= Alan Ramage =

English cricketer (born 1957)

Alan Ramage (born 29 November 1957) is an English former first-class cricketer, who played for Yorkshire County Cricket Club, Northern Transvaal and the Minor Counties.

A right arm fast bowler, he took 44 wickets at 37.47 in first-class cricket, with a best of 5 for 65 and scored 219 runs, batting left-handed, at 16.84 with a top score of 52. He began his cricket as a batsman, and was picked to represent England Under 15s at the age of twelve, but developed his fast bowling as he matured.
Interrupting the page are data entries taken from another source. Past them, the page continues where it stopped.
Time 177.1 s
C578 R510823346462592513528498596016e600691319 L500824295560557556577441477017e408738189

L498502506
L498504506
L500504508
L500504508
In thirty seven one day matches, he took 31 wickets at 39.90, and scored 184 runs at 18.40, with a highest score of 32 not out.

Ramage first played for Yorkshire, in the John Player League in 1975. He played seven one day games before making his first-class debut for his native county against Cambridge University in June 1979. He made sporadic appearances until his twenty third and final first-class match, against Nottinghamshire in July 1983. He bowled hostile spells, but never cemented a permanent place in a strong Yorkshire seam bowling attack, which also included Chris Old, Graham Stevenson and Arnie Sidebottom.

He played for Northern Transvaal against Natal in a one-day game in December 1982, having joined the Berea Park Club in Pretoria, South Africa, as their overseas professional, and for the Minor Counties in two Benson & Hedges Cup matches in 1984.

Ramage combined with cricket career with appearances for Middlesbrough F.C. between 1975 and 1980. He made his debut as an 18-year-old substitute at Villa Park under the management of Jack Charlton, and made a total of seventy seven appearances for the first team. He was transferred to Derby County in 1980.

He now runs a successful energy inspector business.